In my case, I want to parse a 40-character Git commit id - if it were longer than 40 characters, that's not a commit id, and it shouldn't be a match.

The closest example I've found in docs so far is:

val unicodeEscape = P( "u" ~ hexDigit ~ hexDigit ~ hexDigit ~ hexDigit )

...which matches 4 characters with simple repetition (verbose for a 40-character commit id).

These are parser-combinators, not regex, where the answer would be something like \p{XDigit}{40}.

3

There are 3 answers

0
ljd On BEST ANSWER

Since the issue was closed by this commit, rep supports a max keyword argument. It also now supports an exactly keyword argument.

hexdigit.rep(exactly = 40)
0
Roberto Tyley On

Ah, looks like it's not currently available, but is a known 'missing feature' for FastParse:

https://github.com/lihaoyi/fastparse/issues/27

1
Kolmar On

Well, even if this functionality is not available now, you can write a function that applies ~ a given number of times:

def repExactly(parser: Parser[Unit])(times: Int): Parser[Unit] =
  Iterator.iterate(parser)(_ ~ parser).drop(times - 1).next()

Here is a small test:

object Main extends App {

  import fastparse._

  def repExactly(parser: Parser[Unit])(times: Int): Parser[Unit] =
    Iterator.iterate(parser)(_ ~ parser).drop(times - 1).next()

  val hexDigit = P( CharIn('0'to'9', 'a'to'f', 'A'to'F') )
  def fiveHexDigits = repExactly(hexDigit)(5) ~ End

  println(fiveHexDigits.parse("123a"))
  println(fiveHexDigits.parse("123ab"))
  println(fiveHexDigits.parse("123abc"))

}

And the output is

Failure(hexDigit:4 / CharIn("0123456789abcdefABCDEF"):4 ..."", false)
Success((), 5)
Failure(End:5 ..."c", false)

And here is a generic way to implement this functionality as an operator * of Parser (The original implementation of rep does something quite convoluted, so my implementation may not account for some cases. Also, I didn't test how it works with arguments that have cuts):

object Main extends App {

  import fastparse._

  implicit class ParserExtension[T](parser: Parser[T]) {
    def *[R] (times: Int)(implicit ev: Implicits.Repeater[T, R]): Parser[R] = {
      assert(times >= 1)

      Iterator.iterate(parser map { t =>
        val acc = ev.initial
        ev.accumulate(t, acc)
        acc
      }){ prev: Parser[ev.Acc] =>
        (prev ~ parser) map {
          case (acc, t) =>
            ev.accumulate(t, acc)
            acc
        }
      }.drop(times - 1).next() map (acc => ev.result(acc))
    }
  }

  val hexDigit = P( CharIn('0'to'9', 'a'to'f', 'A'to'F') )

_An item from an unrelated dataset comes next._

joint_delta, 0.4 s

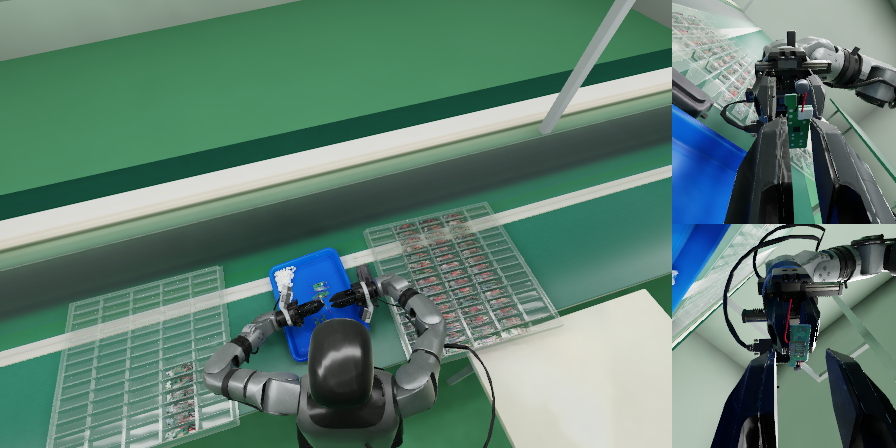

  val fiveDigitsSeq = (hexDigit.! * 5) ~ End

  println(fiveDigitsSeq.parse("123a"))   // Failure ...
  println(fiveDigitsSeq.parse("123ab"))  // Success(ArrayBuffer(1, 2, 3, a, b), 5)
  println(fiveDigitsSeq.parse("123abc")) // Failure ...
  println()

  val fiveDigitsStr = (hexDigit * 5).! ~ End

  println(fiveDigitsStr.parse("123a"))   // Failure ...
  println(fiveDigitsStr.parse("123ab"))  // Success(123ab, 5)
  println(fiveDigitsStr.parse("123abc")) // Failure ...
}